The pesticide was banned in 1972 and, after a long absence, the birds are back in Rhode Island and their populations are growing at a remarkable rate. Based on historic records maintained by Rachel Farrell, a member of the Rhode Island Avian Records Committee, the first record of an eagle nest in the state, on an island in the Scituate Reservoir, was in 2003.
“Most likely what we’re seeing now is that the populations in states around us are growing at such a rate that immature birds are engaging in exploratory flights looking for new habitat and new territories,” says Clarkson. “They’re finding their way to Rhode Island and deeming it suitable for nesting.”
The state’s first breeding eagles originated from nests in Massachusetts, where the breeding population had disappeared by 1905 due largely to shooting, harassment and loss of habitat, according to Tom French, a retired official with the Massachusetts Division of Fisheries and Wildlife, who monitored bald eagle numbers in New England for thirty-five years. The Massachusetts eagle population got a boost beginning in the early 1980s from forty-two wild-hatched chicks that were released in the state in hopes of reestablishing a breeding population. The offspring from those eagles formed the foundation of the Rhode Island population. But it has been a slow recovery.
“Bald eagles are long-lived birds; their biology doesn’t permit rapid population growth,” Clarkson says. “A pair will find a territory and defend it for years, and it gets passed on to successive generations over time. It’s a slow process. They only fledge about one chick at a time. Even in the best of times, they don’t grow their populations rapidly.”
The number of bald eagles that spend at least part of the winter in Rhode Island is growing faster than the state’s breeding population. But even that isn’t consistent, due mostly to the weather.

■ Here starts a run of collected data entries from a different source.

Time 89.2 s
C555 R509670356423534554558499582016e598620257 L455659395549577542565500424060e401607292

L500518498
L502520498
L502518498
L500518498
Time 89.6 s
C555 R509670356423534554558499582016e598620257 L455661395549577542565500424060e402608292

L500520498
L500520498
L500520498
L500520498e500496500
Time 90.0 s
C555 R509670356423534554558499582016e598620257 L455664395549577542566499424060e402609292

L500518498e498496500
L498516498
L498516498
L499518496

The breeding birds probably remain in the state year-round, but as the winter approaches and lakes in Canada and northern New England begin to freeze — preventing the birds from accessing fish — those northern eagles move south to the closest area where water remains open. And that is often Rhode Island.

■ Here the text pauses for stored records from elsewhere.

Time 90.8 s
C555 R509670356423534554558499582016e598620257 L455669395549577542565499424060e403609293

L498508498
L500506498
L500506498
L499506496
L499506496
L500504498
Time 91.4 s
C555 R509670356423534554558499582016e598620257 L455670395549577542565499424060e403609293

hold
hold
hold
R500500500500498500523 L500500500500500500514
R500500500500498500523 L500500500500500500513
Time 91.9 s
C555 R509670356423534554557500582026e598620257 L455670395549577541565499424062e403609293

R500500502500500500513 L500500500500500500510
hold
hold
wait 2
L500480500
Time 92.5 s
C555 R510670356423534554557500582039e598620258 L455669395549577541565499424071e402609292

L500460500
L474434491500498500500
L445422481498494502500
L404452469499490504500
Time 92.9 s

“It’s common for immature bald eagles to exhibit a nomadic lifestyle, so when their freshwater hunting areas ice over, they head south,” says Clarkson. “That’s why we get individuals overwintering at lakes that remain ice free and all along the southern coastline. And that’s probably been the case for a long while in Rhode Island.”
Most winters, the peak of eagle arrival in Rhode Island is early- to mid-January, and then they depart again for their breeding grounds. Some, especially the younger birds, may stick around because the state has plenty of food and available habitat to sustain a larger population of breeding eagles.

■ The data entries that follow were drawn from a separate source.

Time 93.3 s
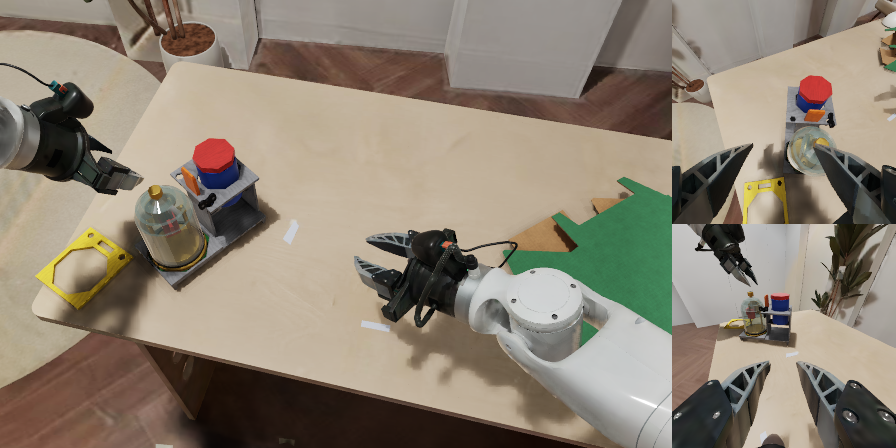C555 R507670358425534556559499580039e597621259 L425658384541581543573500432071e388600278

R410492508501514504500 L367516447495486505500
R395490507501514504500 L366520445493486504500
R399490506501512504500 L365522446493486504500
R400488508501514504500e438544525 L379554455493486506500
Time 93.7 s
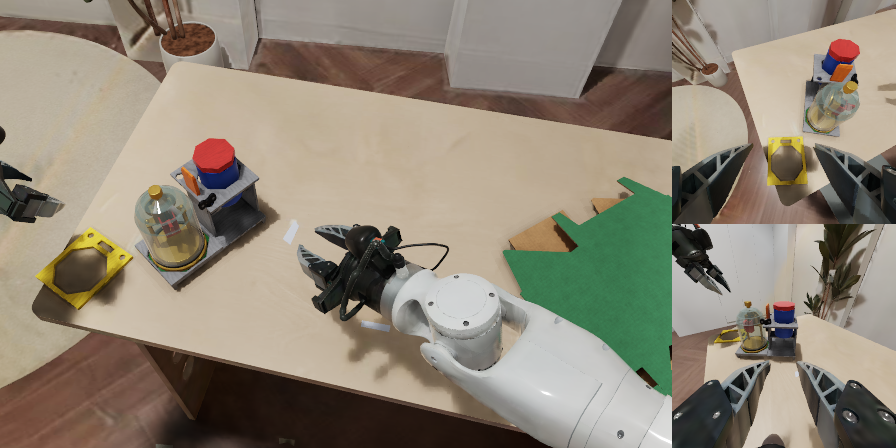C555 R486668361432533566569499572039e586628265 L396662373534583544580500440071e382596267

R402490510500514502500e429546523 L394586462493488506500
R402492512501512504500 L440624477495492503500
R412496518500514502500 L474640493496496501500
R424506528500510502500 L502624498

“There’s no limit on food around here, and nest sites aren’t a limiting resource either,” says French. “There are plenty of reservoir shorelines in Rhode Island for these birds to nest on. There may be behavioral territorial limits because their home range is large and they may run into competition with other eagles. But that’s the only thing that would hold them back.”
The view of the downtown Providence skyline from the sidewalk in front of the First Unitarian Church on Benefit Street offers pleasant vignettes of the bustling city. But with a high-powered spotting scope, it’s also an excellent vantage point to look into a peregrine falcon nest on the twenty-ninth floor of the now-empty Industrial Trust Building, known to many as the Superman Building. Forty falcon chicks have fledged from there in the last twenty years. In mid-June, two falcon chicks perched on the edge of a wooden box — installed in 1996 as a nest site but not used by any falcons until 2000 — flap their wings in anticipation of their first flight, which would take place a few days later.